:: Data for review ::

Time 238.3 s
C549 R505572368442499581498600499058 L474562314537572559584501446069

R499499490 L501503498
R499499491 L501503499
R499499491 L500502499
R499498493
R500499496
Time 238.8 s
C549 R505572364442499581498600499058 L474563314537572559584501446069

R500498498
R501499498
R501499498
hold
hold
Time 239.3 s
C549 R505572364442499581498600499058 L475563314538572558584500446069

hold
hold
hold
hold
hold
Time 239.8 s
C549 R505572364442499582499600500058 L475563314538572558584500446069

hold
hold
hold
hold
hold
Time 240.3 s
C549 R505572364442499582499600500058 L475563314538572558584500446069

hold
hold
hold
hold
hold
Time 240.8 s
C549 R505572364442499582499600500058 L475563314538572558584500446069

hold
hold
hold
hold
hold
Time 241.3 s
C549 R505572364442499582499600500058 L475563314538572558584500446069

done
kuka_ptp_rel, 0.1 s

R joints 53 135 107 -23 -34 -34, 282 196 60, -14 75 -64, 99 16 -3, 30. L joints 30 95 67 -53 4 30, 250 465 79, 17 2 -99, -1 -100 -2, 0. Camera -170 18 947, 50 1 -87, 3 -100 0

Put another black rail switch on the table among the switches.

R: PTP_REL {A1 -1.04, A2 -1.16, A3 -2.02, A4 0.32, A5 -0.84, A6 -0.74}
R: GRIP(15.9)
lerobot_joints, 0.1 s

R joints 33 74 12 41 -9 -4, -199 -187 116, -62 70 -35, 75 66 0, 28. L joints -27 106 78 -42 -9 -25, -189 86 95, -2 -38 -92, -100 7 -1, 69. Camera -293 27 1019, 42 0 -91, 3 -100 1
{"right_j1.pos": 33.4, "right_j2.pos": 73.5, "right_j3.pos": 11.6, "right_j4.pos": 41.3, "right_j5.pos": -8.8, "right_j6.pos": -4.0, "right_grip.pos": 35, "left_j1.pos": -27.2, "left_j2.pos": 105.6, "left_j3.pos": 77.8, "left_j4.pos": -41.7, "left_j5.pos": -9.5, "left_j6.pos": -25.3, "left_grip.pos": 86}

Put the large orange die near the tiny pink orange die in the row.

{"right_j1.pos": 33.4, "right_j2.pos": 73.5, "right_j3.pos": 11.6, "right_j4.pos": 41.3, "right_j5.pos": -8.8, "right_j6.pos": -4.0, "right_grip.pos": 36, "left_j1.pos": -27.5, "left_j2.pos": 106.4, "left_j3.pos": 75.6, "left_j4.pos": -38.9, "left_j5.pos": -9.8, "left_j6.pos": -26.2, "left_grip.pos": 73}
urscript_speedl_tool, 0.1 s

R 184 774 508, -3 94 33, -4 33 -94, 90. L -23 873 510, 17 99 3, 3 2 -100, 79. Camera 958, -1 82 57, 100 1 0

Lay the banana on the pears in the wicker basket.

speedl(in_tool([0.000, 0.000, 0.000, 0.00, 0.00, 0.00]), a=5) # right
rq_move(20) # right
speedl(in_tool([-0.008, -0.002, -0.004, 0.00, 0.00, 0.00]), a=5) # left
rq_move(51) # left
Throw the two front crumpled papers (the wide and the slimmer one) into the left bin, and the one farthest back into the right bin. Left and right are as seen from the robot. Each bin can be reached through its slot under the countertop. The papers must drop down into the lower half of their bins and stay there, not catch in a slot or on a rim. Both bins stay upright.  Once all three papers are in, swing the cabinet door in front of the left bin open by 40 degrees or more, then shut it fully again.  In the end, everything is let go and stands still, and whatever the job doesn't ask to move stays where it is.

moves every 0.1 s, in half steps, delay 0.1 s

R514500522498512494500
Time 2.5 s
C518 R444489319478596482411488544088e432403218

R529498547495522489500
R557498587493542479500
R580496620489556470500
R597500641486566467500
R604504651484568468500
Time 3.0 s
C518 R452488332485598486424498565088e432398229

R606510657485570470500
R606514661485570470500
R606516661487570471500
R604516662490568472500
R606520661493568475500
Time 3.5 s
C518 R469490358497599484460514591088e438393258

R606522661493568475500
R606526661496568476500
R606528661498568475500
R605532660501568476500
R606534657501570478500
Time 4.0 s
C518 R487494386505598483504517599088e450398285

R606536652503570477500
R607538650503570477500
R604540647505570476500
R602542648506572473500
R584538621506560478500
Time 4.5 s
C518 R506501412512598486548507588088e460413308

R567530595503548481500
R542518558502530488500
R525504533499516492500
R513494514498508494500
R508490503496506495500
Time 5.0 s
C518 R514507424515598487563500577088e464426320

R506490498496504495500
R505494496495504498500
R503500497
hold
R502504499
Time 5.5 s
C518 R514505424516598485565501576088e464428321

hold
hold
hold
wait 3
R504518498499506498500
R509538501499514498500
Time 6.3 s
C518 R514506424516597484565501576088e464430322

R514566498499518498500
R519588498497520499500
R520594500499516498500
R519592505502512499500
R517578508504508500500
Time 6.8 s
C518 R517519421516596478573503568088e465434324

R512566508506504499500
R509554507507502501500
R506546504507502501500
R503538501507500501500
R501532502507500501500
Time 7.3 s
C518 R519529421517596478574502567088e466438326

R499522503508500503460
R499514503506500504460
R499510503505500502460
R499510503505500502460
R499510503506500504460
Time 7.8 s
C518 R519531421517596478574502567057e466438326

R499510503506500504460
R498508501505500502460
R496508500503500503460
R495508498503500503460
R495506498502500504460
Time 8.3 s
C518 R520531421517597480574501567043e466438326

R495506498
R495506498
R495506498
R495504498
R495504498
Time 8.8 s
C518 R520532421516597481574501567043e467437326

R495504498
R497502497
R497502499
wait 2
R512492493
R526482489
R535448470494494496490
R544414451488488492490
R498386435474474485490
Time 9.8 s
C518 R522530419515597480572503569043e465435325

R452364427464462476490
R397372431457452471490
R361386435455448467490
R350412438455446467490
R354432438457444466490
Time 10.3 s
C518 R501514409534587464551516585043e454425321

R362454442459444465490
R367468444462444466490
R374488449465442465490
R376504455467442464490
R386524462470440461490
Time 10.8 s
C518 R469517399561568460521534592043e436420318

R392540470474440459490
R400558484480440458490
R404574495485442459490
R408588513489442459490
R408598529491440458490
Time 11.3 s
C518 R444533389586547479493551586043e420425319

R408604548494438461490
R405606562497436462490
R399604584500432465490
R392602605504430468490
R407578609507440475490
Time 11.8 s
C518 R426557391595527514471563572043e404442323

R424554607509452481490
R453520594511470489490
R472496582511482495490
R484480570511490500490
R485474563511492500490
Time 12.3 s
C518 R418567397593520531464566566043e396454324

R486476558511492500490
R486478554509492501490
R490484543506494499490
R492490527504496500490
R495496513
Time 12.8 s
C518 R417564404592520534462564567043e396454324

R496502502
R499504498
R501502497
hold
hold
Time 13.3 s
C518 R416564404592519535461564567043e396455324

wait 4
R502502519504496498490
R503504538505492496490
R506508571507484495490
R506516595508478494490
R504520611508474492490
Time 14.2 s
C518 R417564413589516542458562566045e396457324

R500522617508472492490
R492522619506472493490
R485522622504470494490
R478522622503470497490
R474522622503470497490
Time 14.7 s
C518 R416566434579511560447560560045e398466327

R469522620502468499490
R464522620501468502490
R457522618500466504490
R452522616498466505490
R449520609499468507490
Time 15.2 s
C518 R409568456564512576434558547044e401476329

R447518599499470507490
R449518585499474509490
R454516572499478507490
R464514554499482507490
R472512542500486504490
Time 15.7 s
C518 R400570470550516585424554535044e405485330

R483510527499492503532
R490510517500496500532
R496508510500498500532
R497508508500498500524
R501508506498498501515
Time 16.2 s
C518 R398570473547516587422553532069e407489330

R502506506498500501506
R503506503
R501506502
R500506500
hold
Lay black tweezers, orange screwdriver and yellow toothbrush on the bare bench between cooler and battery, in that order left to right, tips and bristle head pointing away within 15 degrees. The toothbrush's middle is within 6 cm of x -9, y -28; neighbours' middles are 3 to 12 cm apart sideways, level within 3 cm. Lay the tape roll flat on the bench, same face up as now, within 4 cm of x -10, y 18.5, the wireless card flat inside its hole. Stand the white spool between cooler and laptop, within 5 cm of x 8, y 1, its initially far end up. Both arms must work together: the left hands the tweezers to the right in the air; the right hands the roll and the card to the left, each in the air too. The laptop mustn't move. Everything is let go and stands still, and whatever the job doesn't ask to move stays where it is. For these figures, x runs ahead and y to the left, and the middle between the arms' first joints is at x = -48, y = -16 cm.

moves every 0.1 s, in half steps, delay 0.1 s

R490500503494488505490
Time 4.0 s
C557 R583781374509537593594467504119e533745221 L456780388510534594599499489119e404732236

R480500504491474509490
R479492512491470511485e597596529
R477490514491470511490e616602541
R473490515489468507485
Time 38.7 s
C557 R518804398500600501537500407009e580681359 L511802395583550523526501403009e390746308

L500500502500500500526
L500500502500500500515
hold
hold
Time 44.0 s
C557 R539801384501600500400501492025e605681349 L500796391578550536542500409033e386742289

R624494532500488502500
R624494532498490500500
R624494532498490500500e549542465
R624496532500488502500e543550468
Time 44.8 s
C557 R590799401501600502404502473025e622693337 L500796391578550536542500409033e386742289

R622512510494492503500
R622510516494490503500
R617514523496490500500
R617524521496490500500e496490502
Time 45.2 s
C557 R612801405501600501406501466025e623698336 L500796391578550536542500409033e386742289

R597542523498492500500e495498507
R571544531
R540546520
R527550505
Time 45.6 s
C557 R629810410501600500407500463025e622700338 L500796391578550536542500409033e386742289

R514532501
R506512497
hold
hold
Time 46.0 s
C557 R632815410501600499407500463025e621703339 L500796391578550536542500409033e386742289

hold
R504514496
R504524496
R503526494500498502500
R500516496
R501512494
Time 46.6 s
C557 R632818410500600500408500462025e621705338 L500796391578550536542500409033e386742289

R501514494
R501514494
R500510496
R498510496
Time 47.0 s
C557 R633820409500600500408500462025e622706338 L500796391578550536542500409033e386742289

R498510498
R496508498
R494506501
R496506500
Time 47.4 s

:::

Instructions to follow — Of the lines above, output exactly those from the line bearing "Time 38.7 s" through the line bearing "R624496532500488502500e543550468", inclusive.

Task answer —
Time 38.7 s
C557 R518804398500600501537500407009e580681359 L511802395583550523526501403009e390746308

L500500502500500500526
L500500502500500500515
hold
hold
Time 44.0 s
C557 R539801384501600500400501492025e605681349 L500796391578550536542500409033e386742289

R624494532500488502500
R624494532498490500500
R624494532498490500500e549542465
R624496532500488502500e543550468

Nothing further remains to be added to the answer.